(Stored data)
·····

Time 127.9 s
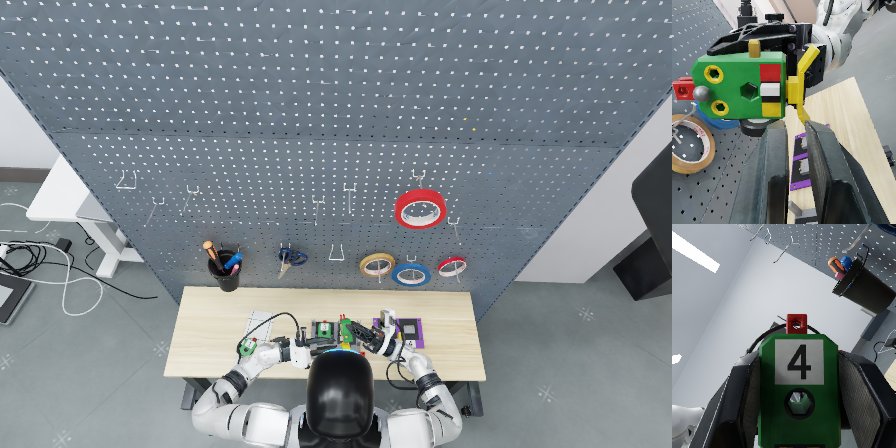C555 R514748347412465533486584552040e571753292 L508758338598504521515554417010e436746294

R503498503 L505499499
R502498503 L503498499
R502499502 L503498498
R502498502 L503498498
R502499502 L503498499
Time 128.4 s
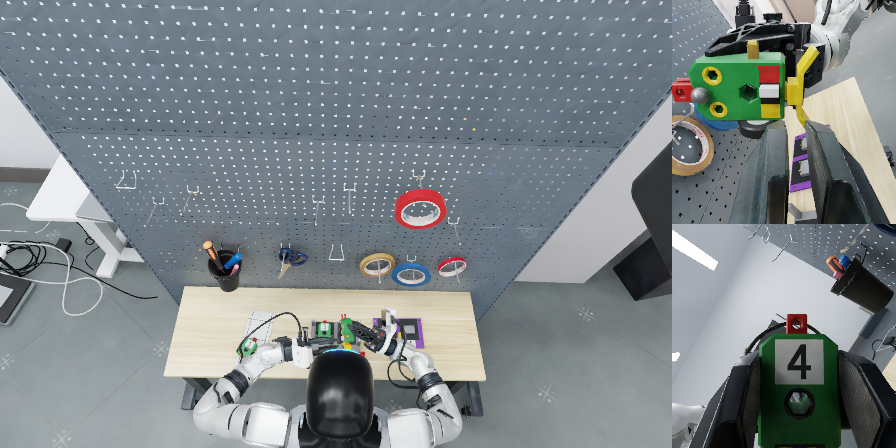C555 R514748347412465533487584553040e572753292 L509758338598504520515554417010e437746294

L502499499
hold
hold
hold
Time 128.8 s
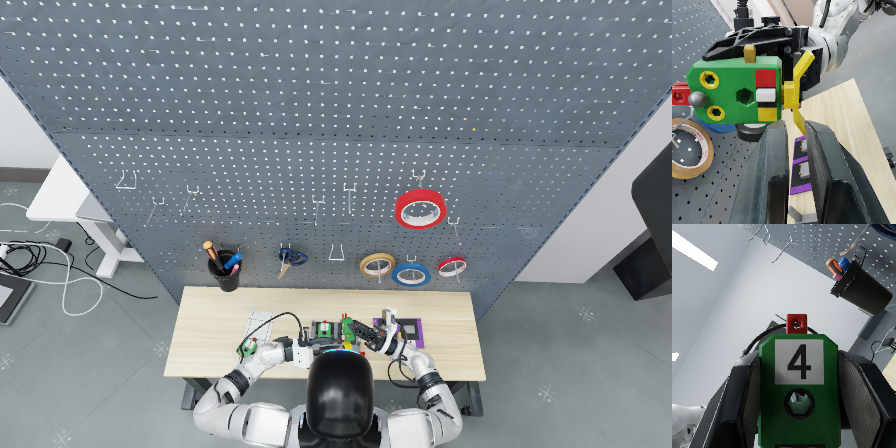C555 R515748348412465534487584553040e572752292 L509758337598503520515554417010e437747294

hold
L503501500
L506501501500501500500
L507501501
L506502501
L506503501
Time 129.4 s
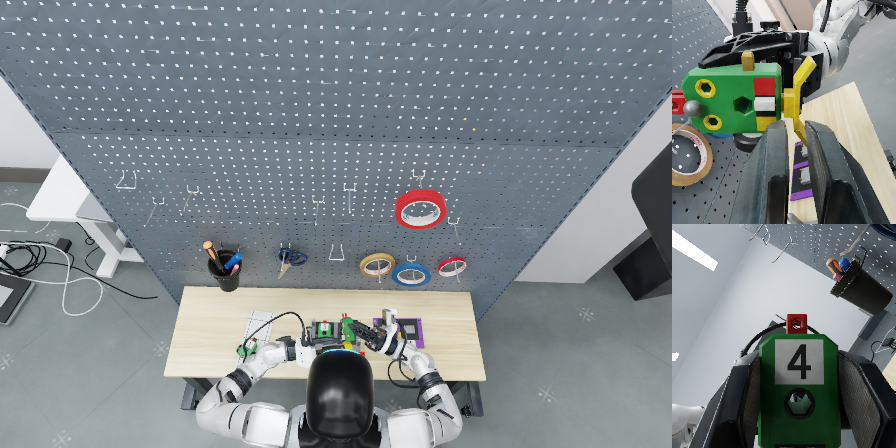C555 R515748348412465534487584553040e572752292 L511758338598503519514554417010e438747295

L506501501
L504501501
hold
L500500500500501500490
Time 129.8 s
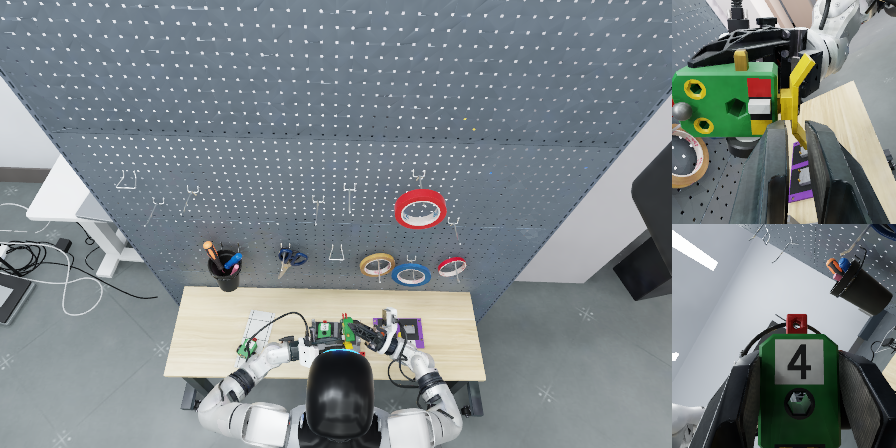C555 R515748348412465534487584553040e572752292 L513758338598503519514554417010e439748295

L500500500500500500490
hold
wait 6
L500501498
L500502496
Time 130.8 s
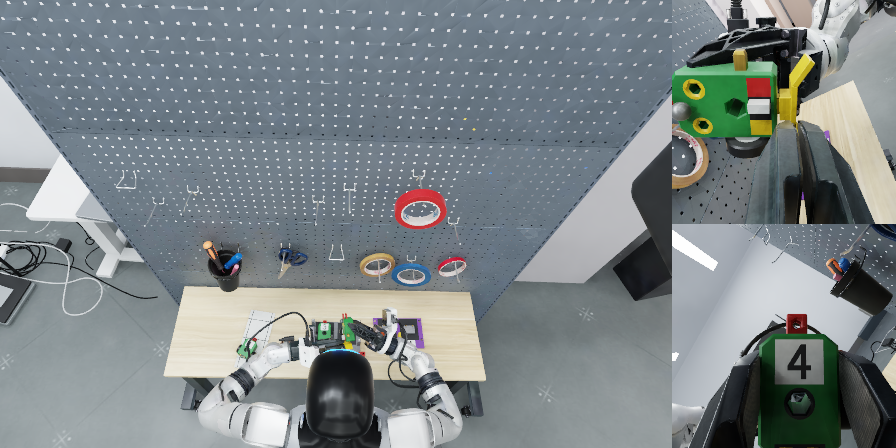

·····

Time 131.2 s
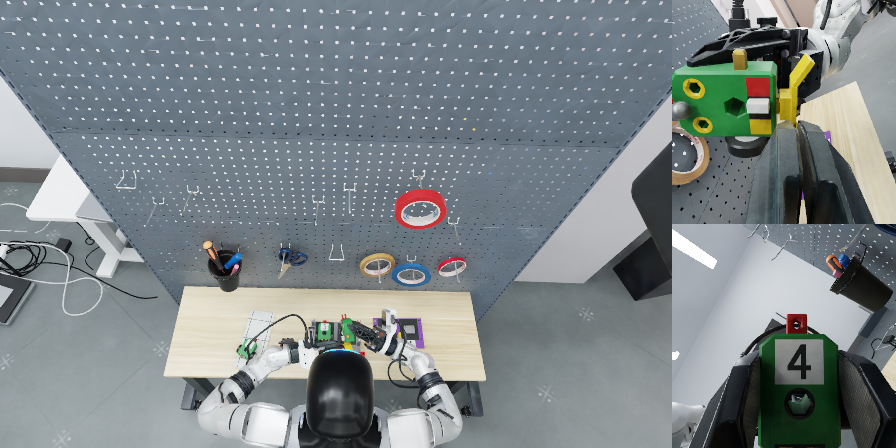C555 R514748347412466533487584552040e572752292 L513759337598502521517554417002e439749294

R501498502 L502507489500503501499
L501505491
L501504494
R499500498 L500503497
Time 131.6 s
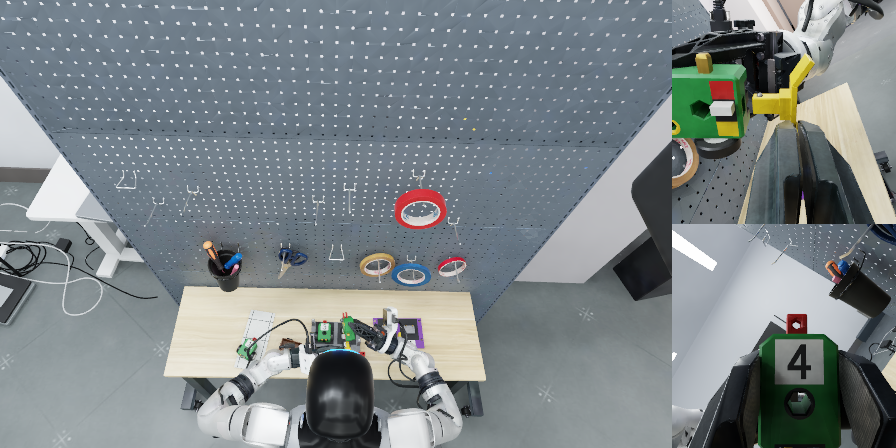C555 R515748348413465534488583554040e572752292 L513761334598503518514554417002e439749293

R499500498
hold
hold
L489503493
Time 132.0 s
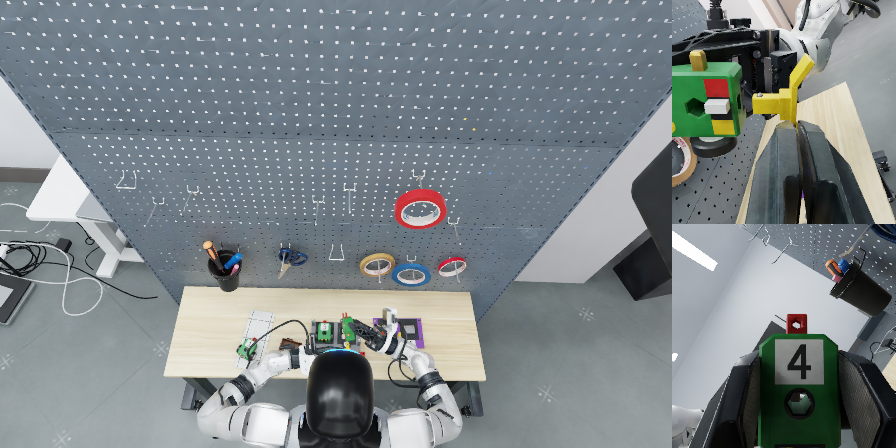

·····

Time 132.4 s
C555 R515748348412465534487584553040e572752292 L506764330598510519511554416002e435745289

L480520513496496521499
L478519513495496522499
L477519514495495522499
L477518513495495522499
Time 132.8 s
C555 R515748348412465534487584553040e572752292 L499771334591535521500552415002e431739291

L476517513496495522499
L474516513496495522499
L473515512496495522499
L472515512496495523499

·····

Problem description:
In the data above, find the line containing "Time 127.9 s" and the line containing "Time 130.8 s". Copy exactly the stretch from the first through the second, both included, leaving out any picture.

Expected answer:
Time 127.9 s
C555 R514748347412465533486584552040e571753292 L508758338598504521515554417010e436746294

R503498503 L505499499
R502498503 L503498499
R502499502 L503498498
R502498502 L503498498
R502499502 L503498499
Time 128.4 s
C555 R514748347412465533487584553040e572753292 L509758338598504520515554417010e437746294

L502499499
hold
hold
hold
Time 128.8 s
C555 R515748348412465534487584553040e572752292 L509758337598503520515554417010e437747294

hold
L503501500
L506501501500501500500
L507501501
L506502501
L506503501
Time 129.4 s
C555 R515748348412465534487584553040e572752292 L511758338598503519514554417010e438747295

L506501501
L504501501
hold
L500500500500501500490
Time 129.8 s
C555 R515748348412465534487584553040e572752292 L513758338598503519514554417010e439748295

L500500500500500500490
hold
wait 6
L500501498
L500502496
Time 130.8 s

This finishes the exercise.